Mit diesem Brief, den ich mit den zwiespältigsten Gefühlen hingeworfen hatte, ging ich am nächsten meiner Ausgangstage zu Heri und ich freute mich schon beim Eintritt doppelt: in erster Linie glaubte ich bei Heri wirklich eine freudige Überraschung bemerken zu können, denn sie stand sofort auf und reichte mir mit festem Drucke die Hand; in zweiter Linie aber konnte ich bei der Tante ebenso sicher einen leichten Verdruß feststellen, den offen zu äußern sie aber viel zu sehr Dame war.

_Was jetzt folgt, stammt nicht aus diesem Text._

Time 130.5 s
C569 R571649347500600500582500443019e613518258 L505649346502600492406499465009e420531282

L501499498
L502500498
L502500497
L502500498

Und dann fand sich auch die Gelegenheit, Heri den Brief zuzustecken. Sie entfernte sich unauffällig mit demselben und kam erst nach geraumer Zeit wieder in das Zimmer. Ein Blick sagte mir, daß sie den Brief gelesen. Und dieser Blick machte mich im innersten Herzen jubeln, denn es lagen Trauer und Vorwurf in ihm, nicht Stolz oder Zorn, wie ich befürchtet hatte.
Als ich mich bald darauf unter dem Vorwande empfahl, ich hätte nur wieder einmal mich erkundigen wollen, wie es den Damen gehe, wußte es Heri so anzustellen, daß sie mir unbemerkt ihre Antwort auf mein Brieflein in die Hand drücken konnte.

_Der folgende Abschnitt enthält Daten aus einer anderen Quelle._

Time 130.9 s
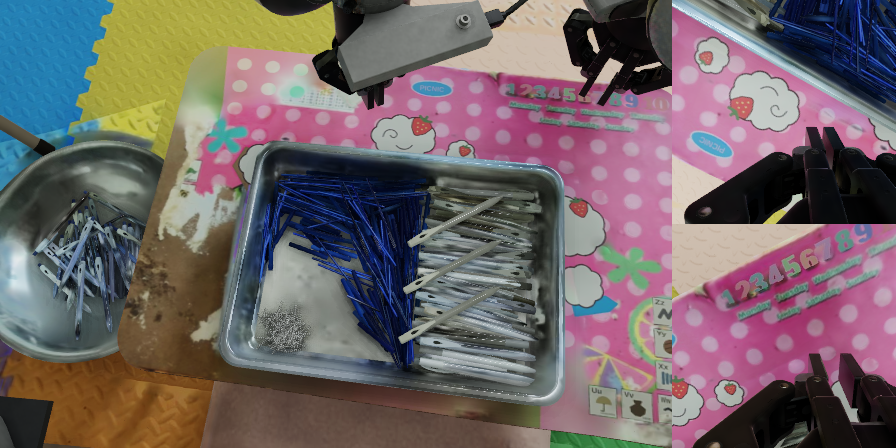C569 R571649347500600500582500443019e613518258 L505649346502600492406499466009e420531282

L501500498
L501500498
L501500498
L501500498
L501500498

Es war ein vielmals zusammengefalteter Zettel und darauf stand nur:
Lieber Heini! Während des Tages kann ich unmöglich abkommen. Wenn es Dir aber möglich wäre, einmal abends fortzukommen, so komme übermorgen nach neun Uhr in unseren Garten. Die Tante ist an diesem Tage bei der Generalin und kommt vor zehn Uhr nicht heim.
Heri.
Nun, möglich war’s schon, daß ich mich nach neun Uhr aus der Anstalt fortstehlen konnte, aber es war auch mit Gefahr verbunden, denn man konnte entdeckt werden. Aber immerhin hatten es schon zwei meiner Kameraden gewagt und sie waren glücklich wieder ins Haus gekommen. Einmal konnte ich’s doch auch versuchen.
Wir waren unser zwanzig in einem Schlafsaal und der Älteste unter uns war Ordner. Um neun Uhr hieß es zu Bette gehen. Dann kam der Präfekt und sah nach, ob jeder da sei und ging dann in den nächsten Schlafsaal. Dieser Zeitpunkt mußte geschickt ausgenützt werden und war auch von den anderen benützt worden.

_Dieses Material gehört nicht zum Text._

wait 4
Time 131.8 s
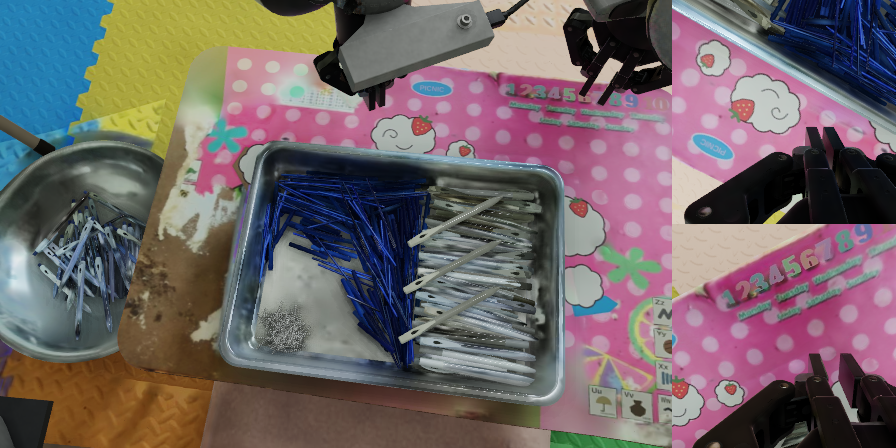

Getreu nach ihrem Muster legte ich auf den Sessel neben dem Bett meine Kleidung, während ich im Sonntagsanzug, nur ohne Rock und Kragen im Bette lag. Der Präfekt kam und fand alles in Ordnung. Kaum hatte er aber den Saal verlassen, so sprang ich auf, nahm Rock, Kragen und Hut und lief, so schnell und so leise mich die Füße trugen, vom zweiten Stock, wo unsere Schlafsäle lagen, ins Parterre hinab, öffnete dort leise ein Korridorfenster und schwang mich in den Anstaltsgarten hinaus. Da hier in der warmen Jahreszeit die Fenster öfter auch während der Nacht offen blieben, konnte das weiter nicht auffallen. Dann lief ich durch den Anstaltsgarten, und an der den Feldern zugekehrten Seite desselben kletterte ich über den Zaun.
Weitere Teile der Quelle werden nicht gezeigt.